[PATCH RFC bpf-next 3/5] bpf,x86: add tracing session supporting for x86_64

Menglong Dong posted 5 patches 3 months, 3 weeks ago
There is a newer version of this series
[PATCH RFC bpf-next 3/5] bpf,x86: add tracing session supporting for x86_64
Posted by Menglong Dong 3 months, 3 weeks ago
Add BPF_TRACE_SESSION supporting to x86_64. invoke_bpf_session_entry and
invoke_bpf_session_exit is introduced for this purpose.

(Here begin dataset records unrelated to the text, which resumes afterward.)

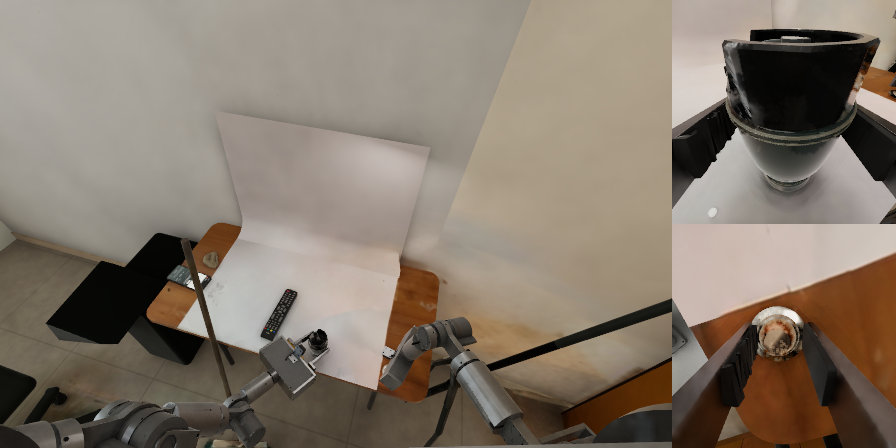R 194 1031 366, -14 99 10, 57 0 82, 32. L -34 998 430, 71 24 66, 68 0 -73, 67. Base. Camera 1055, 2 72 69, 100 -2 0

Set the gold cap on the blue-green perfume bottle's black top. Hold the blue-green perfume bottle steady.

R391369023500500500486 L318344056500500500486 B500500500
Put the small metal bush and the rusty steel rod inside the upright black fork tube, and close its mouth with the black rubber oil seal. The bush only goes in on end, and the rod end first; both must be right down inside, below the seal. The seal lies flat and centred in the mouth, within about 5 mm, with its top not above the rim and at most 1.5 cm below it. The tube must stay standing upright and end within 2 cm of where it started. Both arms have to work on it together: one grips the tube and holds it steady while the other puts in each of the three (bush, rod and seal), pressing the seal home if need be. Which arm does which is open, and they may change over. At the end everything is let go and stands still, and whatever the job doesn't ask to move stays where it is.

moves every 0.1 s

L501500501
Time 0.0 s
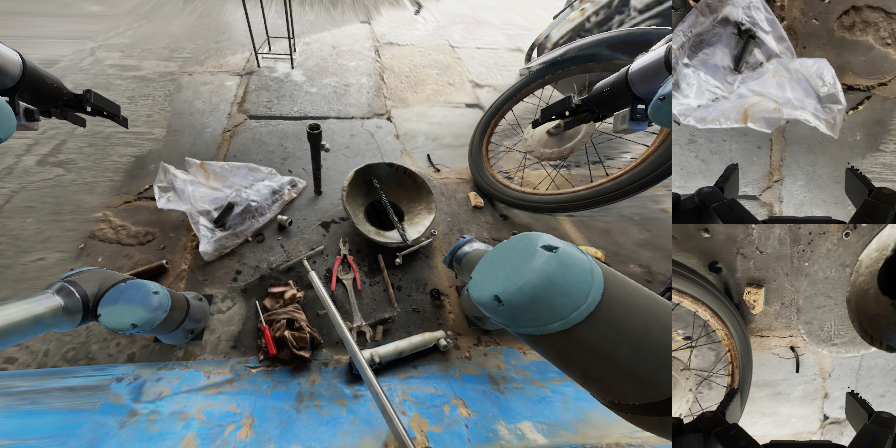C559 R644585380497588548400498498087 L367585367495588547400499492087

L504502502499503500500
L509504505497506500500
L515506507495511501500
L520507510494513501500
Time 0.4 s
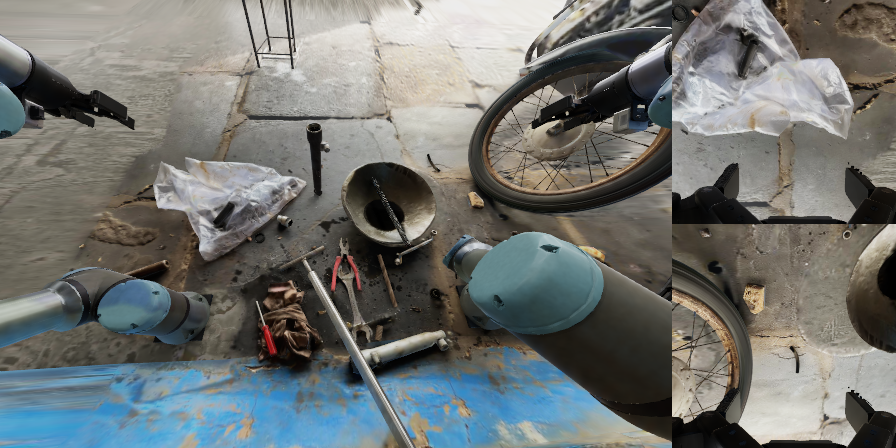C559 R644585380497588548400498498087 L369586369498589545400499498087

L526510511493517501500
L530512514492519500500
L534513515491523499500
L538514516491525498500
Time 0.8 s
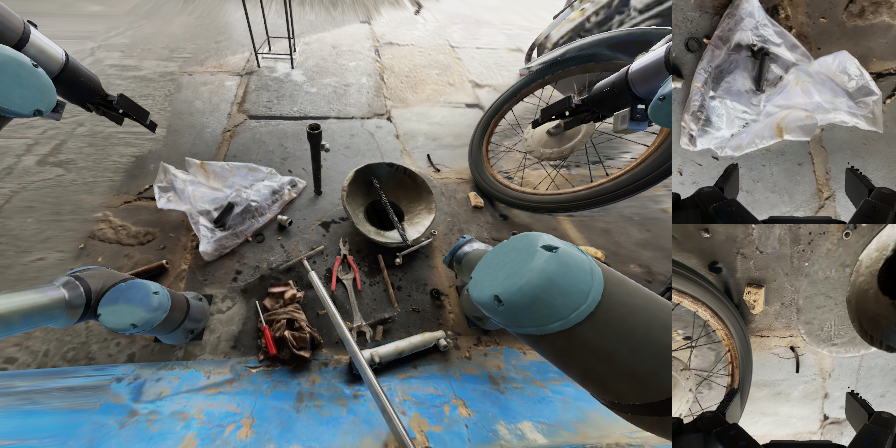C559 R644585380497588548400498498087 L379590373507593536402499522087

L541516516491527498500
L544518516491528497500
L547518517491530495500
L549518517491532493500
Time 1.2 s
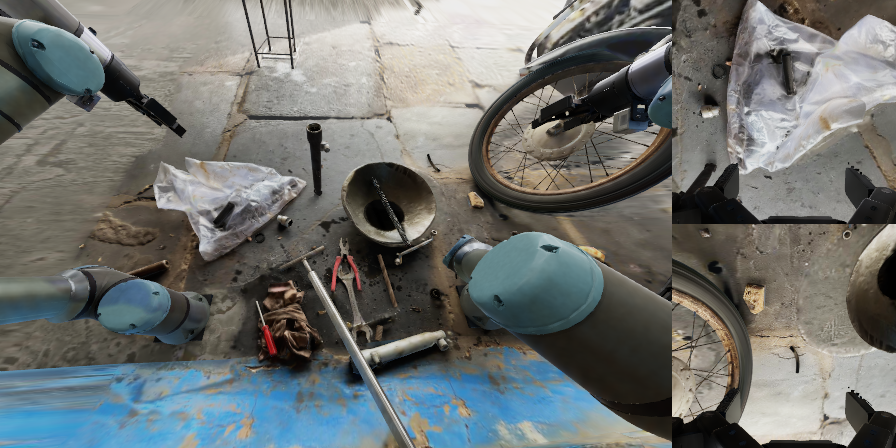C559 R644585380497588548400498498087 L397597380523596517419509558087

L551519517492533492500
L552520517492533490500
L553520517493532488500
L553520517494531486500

In invoke_bpf_session_entry(), we will check if the return value of the
fentry is 0, and clear the corresponding flag if not. And in
invoke_bpf_session_exit(), we will check if the corresponding flag is
set. If not set, the fexit will be skipped.

Signed-off-by: Menglong Dong <dongml2@chinatelecom.cn>
Co-developed-by: Leon Hwang <leon.hwang@linux.dev>
Signed-off-by: Leon Hwang <leon.hwang@linux.dev>
---
 arch/x86/net/bpf_jit_comp.c | 115 +++++++++++++++++++++++++++++++++++-
 1 file changed, 114 insertions(+), 1 deletion(-)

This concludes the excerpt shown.